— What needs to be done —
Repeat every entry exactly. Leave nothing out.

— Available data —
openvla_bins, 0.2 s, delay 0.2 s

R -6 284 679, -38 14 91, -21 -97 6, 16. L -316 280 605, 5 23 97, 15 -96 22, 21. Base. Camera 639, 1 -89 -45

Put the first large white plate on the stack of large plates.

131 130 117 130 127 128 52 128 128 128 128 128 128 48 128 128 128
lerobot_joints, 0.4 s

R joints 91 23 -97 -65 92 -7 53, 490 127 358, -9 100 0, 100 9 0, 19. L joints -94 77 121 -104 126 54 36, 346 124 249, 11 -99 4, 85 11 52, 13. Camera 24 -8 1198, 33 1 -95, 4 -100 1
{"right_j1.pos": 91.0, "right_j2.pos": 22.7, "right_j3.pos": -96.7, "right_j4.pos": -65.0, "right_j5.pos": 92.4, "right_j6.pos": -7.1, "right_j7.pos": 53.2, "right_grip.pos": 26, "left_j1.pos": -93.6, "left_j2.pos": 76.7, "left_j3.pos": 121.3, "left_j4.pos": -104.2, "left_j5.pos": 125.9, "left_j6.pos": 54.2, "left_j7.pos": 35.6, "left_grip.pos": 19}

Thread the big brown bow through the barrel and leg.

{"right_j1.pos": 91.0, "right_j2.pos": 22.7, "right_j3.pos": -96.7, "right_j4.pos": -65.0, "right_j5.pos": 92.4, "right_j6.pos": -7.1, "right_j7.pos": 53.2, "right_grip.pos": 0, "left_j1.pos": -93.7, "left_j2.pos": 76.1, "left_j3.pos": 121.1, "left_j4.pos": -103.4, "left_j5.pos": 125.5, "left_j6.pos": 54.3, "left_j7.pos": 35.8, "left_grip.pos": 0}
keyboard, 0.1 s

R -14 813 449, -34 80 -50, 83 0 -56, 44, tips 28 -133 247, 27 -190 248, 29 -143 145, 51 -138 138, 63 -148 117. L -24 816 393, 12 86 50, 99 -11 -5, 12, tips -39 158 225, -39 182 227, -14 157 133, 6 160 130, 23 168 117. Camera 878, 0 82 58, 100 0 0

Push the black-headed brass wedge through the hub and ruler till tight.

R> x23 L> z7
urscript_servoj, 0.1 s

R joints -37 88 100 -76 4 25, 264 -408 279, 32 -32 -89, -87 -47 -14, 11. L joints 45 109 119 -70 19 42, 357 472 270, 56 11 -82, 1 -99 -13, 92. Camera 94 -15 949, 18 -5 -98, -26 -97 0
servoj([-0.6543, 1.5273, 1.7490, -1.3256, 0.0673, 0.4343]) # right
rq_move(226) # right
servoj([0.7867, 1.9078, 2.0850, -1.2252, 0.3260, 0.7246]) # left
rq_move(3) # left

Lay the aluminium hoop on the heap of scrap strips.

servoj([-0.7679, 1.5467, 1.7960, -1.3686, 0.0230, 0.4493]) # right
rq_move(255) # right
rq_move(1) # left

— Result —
openvla_bins, 0.2 s, delay 0.2 s

R -6 284 679, -38 14 91, -21 -97 6, 16. L -316 280 605, 5 23 97, 15 -96 22, 21. Base. Camera 639, 1 -89 -45

Put the first large white plate on the stack of large plates.

131 130 117 130 127 128 52 128 128 128 128 128 128 48 128 128 128
lerobot_joints, 0.4 s

R joints 91 23 -97 -65 92 -7 53, 490 127 358, -9 100 0, 100 9 0, 19. L joints -94 77 121 -104 126 54 36, 346 124 249, 11 -99 4, 85 11 52, 13. Camera 24 -8 1198, 33 1 -95, 4 -100 1
{"right_j1.pos": 91.0, "right_j2.pos": 22.7, "right_j3.pos": -96.7, "right_j4.pos": -65.0, "right_j5.pos": 92.4, "right_j6.pos": -7.1, "right_j7.pos": 53.2, "right_grip.pos": 26, "left_j1.pos": -93.6, "left_j2.pos": 76.7, "left_j3.pos": 121.3, "left_j4.pos": -104.2, "left_j5.pos": 125.9, "left_j6.pos": 54.2, "left_j7.pos": 35.6, "left_grip.pos": 19}

Thread the big brown bow through the barrel and leg.

{"right_j1.pos": 91.0, "right_j2.pos": 22.7, "right_j3.pos": -96.7, "right_j4.pos": -65.0, "right_j5.pos": 92.4, "right_j6.pos": -7.1, "right_j7.pos": 53.2, "right_grip.pos": 0, "left_j1.pos": -93.7, "left_j2.pos": 76.1, "left_j3.pos": 121.1, "left_j4.pos": -103.4, "left_j5.pos": 125.5, "left_j6.pos": 54.3, "left_j7.pos": 35.8, "left_grip.pos": 0}
keyboard, 0.1 s

R -14 813 449, -34 80 -50, 83 0 -56, 44, tips 28 -133 247, 27 -190 248, 29 -143 145, 51 -138 138, 63 -148 117. L -24 816 393, 12 86 50, 99 -11 -5, 12, tips -39 158 225, -39 182 227, -14 157 133, 6 160 130, 23 168 117. Camera 878, 0 82 58, 100 0 0

Push the black-headed brass wedge through the hub and ruler till tight.

R> x23 L> z7
urscript_servoj, 0.1 s

R joints -37 88 100 -76 4 25, 264 -408 279, 32 -32 -89, -87 -47 -14, 11. L joints 45 109 119 -70 19 42, 357 472 270, 56 11 -82, 1 -99 -13, 92. Camera 94 -15 949, 18 -5 -98, -26 -97 0
servoj([-0.6543, 1.5273, 1.7490, -1.3256, 0.0673, 0.4343]) # right
rq_move(226) # right
servoj([0.7867, 1.9078, 2.0850, -1.2252, 0.3260, 0.7246]) # left
rq_move(3) # left

Lay the aluminium hoop on the heap of scrap strips.

servoj([-0.7679, 1.5467, 1.7960, -1.3686, 0.0230, 0.4493]) # right
rq_move(255) # right
rq_move(1) # left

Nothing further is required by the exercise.